水産研究本部

試験研究は今 No.433「サケ白子、ホタテガイ白子から光学素子を」(2000年9月25日)

サケ白子、ホタテガイ白子から光学素子を

  近年、資源の有効利用と環境保全から未利用水産物の利用技術の開発が求められています。北海道では1年間にサケの白子が約7500~12500トン、ホタテガイの白子が約5000トン排出されています。これらは一部が食用、飼料用などに使われている以外は廃棄されている現状にあります。それぞれの白子には遺伝子の本体であるDNAが高濃度で含まれています。
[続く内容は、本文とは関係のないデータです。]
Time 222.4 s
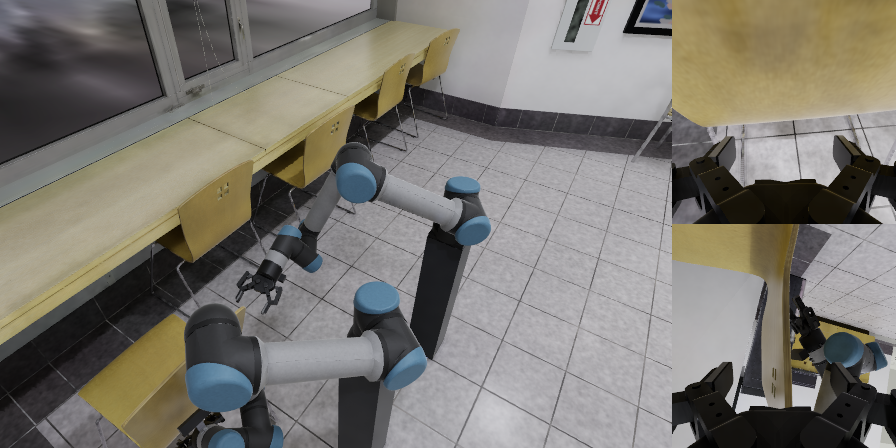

最近、千歳技術大学と東京工業大学の共同研究でサケ白子由来のDNAと脂質との複合体から透明フィルムの作成が可能であることが見いだされました。この知見を活用して、平成11年度から科学技術庁の総合研究委託費により海洋生物由来DNAの新機能材料化に関する研究がスタートしました。この研究は、21世紀が、電子デバイスから光デバイスに転換することが予想されることを踏まえ、海洋生物由来DNAを出発物質として薄膜化(フィルム化)が容易な特性を有する光学材料の開発を行い、光の波長変換、光スイッチ等を行う将来の光コンピューターの基盤をなす非線形光学素子、光エネルギーを電子機能に変換する光電変換素子、発光素子を開発することを目的としています。

本研究の内容と参加機関はつぎのとおりです。

1:海洋生物由来のDNAを基礎材料とする薄膜作成:

2:北海道工業技術センター、北海道立中央水産試験場、日本化学飼料株式会社、東京工業大学
サケを中心としたDNAフィルムの光学特性の評価:

3:千歳技術大学、北海道大学電子科学研究所、科学技術庁金属材料技術研究所
サケを中心としたDNAフィルムの物性評価、用途展開:

  通産省工業技術院電子技術総合研究所、キャノン株式会社、北海道大学地球環境科学研究科

  このうち中央水産試験場では、ホタテガイ白子からのDNAの抽出技術の開発を担当しています。いままでに、ホタテガイ白子には,成熟期で5%前後のDNAが含まれていることを明らかにし、図1の方法での高分子DNAの抽出法を確立しました。実験室レベルでの抽出法ですが、この方法で抽出したホタテガイDNAはフィルム原料として使用できるとの評価を得ています。
    • 図1
    • 写真 エタノールを加え沈殿したDNA
 本年度は、ホタテガイ白子の時期別・地域別DNA含量を把握するとともに、より低コストでの抽出技術を検討しています。